Within that staff meeting concept, we’re also practicing autonomy, transparency, and accountability. Each team member was able to display their emotions in their own way, so everyone in the room understood, with the knowledge that there wouldn’t be retribution for expressing negative thoughts.

Find Time to Follow Up

Autonomy, transparency, and accountability are the essence of building trust, but follow-up is crucial. If a team member is repeatedly displaying negative emotions without any intervention from the team, it’s almost guaranteed to have consequences. That doesn’t mean convening some kind of special task force, but acknowledging one another’s feelings play a significant role. Otherwise, talking about emotions becomes a burden in and of itself. “Why should I tell you how I feel? It’s not like you care.”

Create Structures to Resolve Conflict

It’s also important to create structures for resolving conflict that are rooted in SEL when it inevitably occurs. To reduce the chances of miscommunication, we need to develop a common language around emotions. We also need to create space to reflect upon our actions without judgment, but rather to understand what happened and come to terms with the consequences for all parties. That way, we can be accountable to each other.

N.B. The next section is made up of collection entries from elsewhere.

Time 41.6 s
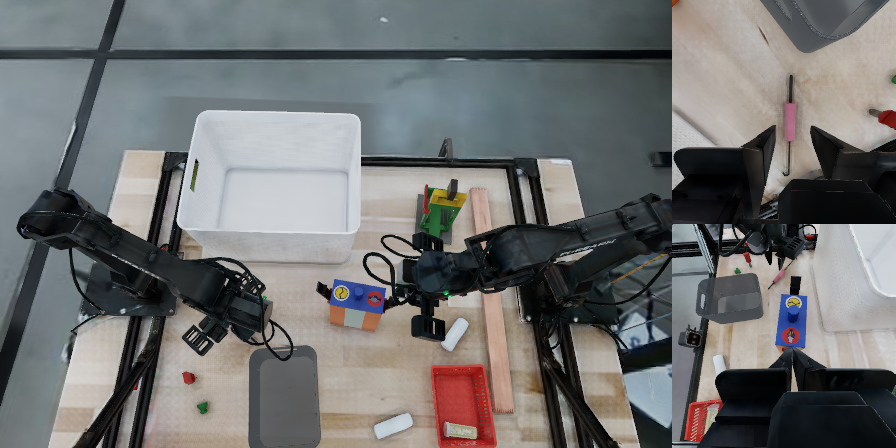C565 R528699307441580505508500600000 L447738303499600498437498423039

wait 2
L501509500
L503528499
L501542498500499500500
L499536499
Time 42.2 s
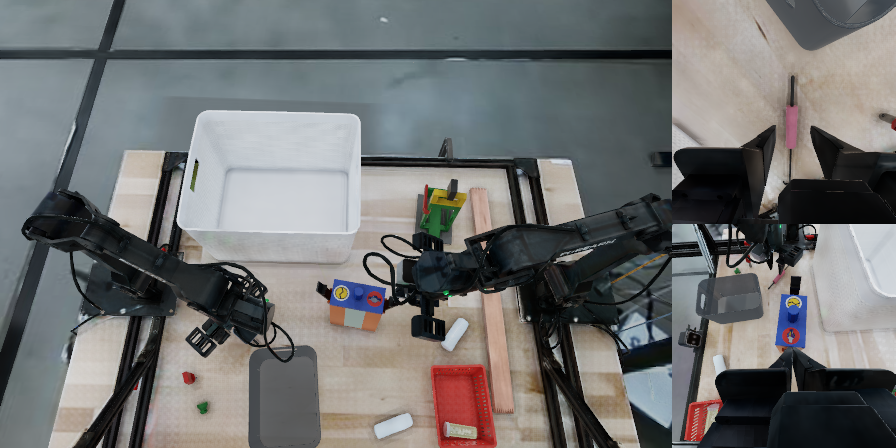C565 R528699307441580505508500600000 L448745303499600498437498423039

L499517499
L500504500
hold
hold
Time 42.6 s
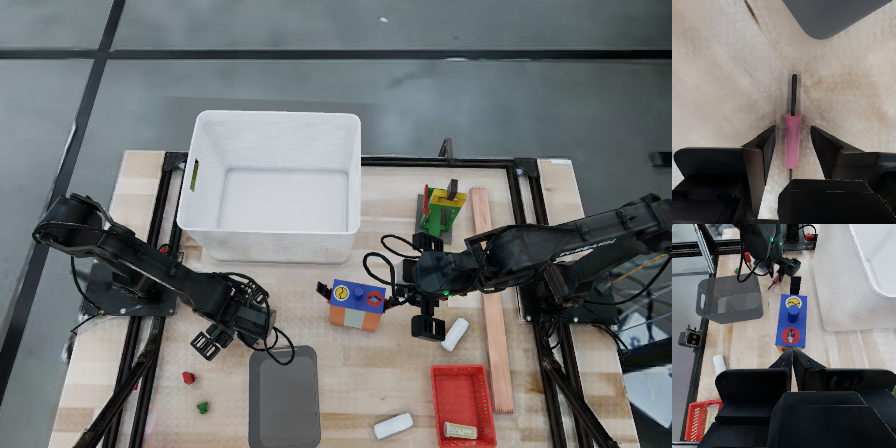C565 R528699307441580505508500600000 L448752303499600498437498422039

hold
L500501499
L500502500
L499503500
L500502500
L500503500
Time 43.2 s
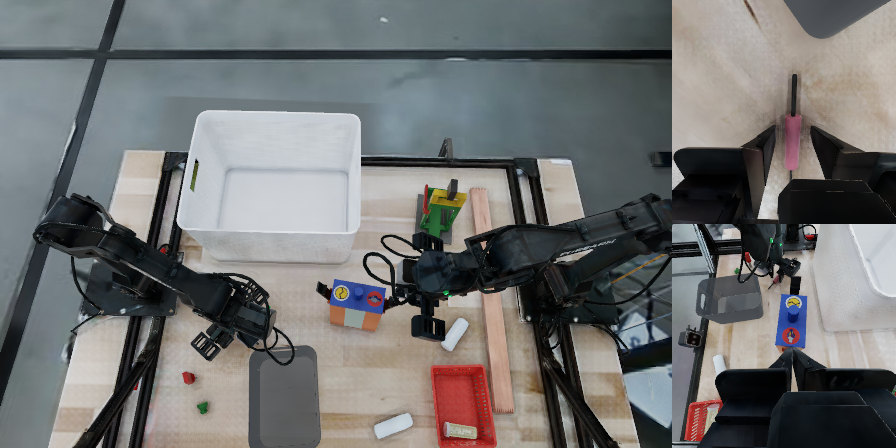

Continue Building Resilience

A positive consequence of practicing adult SEL in schools is the resilience built within individual team members. Equipped with strategies for self-expression, a strong support network, and tools to manage conflict, teachers now have the ability to resolve some of their emotional issues on their own. Actively promoting SEL for teachers leaves individuals inspired to work on themselves, to recognize their own emotions, and effectively communicate when they need help. In a strong, supportive environment, people aren’t afraid to take an extra moment to pause, or to ask for help when they need it.

With teacher attrition rates increasing, many educators do not feel safe and supported in their schools (Carver-Thomas & Darling-Hammond, 2017). One of the biggest reasons for leaving a job is not feeling supported (Strauss, 2017). Adult SEL is a great way to build support networks in classrooms and beyond. Adults who practice SEL model behaviors for students. It creates an emotional trickle down effect. Now, you’re building community.

The work is not easy. It’s really hard. It requires vulnerability and, in the beginning, it might feel uncomfortable. But it’s worth it.

There are few things a strong team can’t overcome. In a school community, the impact is even greater. Schools are gateways into communities, unlike many other professions. Their reach can almost be immeasurable. When teachers, administrators, and staff start taking care of one another, it creates a powerful ripple effect that may be felt for miles around and for generations to come. Students who learn emotional skills from teachers modeling appropriate behavior will handle emotional situations better than counterparts who did not.

And those students will be able to pass along the skills they’ve learned to their teams when the time comes.

Simply put: the key for strong teams in school buildings is a solid emotional foundation. Like any other skill, we have to practice it regularly. As a team. With each other. For each other.